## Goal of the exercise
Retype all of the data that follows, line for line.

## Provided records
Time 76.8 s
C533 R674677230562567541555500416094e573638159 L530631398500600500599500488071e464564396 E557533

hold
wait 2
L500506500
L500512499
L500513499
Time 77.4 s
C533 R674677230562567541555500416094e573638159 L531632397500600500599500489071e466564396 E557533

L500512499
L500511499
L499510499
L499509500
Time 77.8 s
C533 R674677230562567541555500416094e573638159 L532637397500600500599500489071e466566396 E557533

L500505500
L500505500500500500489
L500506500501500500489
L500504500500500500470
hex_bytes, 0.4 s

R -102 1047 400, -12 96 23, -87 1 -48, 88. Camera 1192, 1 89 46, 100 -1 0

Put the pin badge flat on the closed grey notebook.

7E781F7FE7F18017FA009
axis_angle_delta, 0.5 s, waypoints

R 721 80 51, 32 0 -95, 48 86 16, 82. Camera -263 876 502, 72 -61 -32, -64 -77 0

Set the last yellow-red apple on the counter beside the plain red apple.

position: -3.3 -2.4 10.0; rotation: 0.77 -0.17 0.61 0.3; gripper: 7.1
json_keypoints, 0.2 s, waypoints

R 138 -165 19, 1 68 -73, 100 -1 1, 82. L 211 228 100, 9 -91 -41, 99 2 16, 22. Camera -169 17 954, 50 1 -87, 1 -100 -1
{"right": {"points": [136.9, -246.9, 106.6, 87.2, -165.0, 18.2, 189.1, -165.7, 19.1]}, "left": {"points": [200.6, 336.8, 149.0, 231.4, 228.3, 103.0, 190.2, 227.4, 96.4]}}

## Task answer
Time 76.8 s
C533 R674677230562567541555500416094e573638159 L530631398500600500599500488071e464564396 E557533

hold
wait 2
L500506500
L500512499
L500513499
Time 77.4 s
C533 R674677230562567541555500416094e573638159 L531632397500600500599500489071e466564396 E557533

L500512499
L500511499
L499510499
L499509500
Time 77.8 s
C533 R674677230562567541555500416094e573638159 L532637397500600500599500489071e466566396 E557533

L500505500
L500505500500500500489
L500506500501500500489
L500504500500500500470
hex_bytes, 0.4 s

R -102 1047 400, -12 96 23, -87 1 -48, 88. Camera 1192, 1 89 46, 100 -1 0

Put the pin badge flat on the closed grey notebook.

7E781F7FE7F18017FA009
axis_angle_delta, 0.5 s, waypoints

R 721 80 51, 32 0 -95, 48 86 16, 82. Camera -263 876 502, 72 -61 -32, -64 -77 0

Set the last yellow-red apple on the counter beside the plain red apple.

position: -3.3 -2.4 10.0; rotation: 0.77 -0.17 0.61 0.3; gripper: 7.1
json_keypoints, 0.2 s, waypoints

R 138 -165 19, 1 68 -73, 100 -1 1, 82. L 211 228 100, 9 -91 -41, 99 2 16, 22. Camera -169 17 954, 50 1 -87, 1 -100 -1
{"right": {"points": [136.9, -246.9, 106.6, 87.2, -165.0, 18.2, 189.1, -165.7, 19.1]}, "left": {"points": [200.6, 336.8, 149.0, 231.4, 228.3, 103.0, 190.2, 227.4, 96.4]}}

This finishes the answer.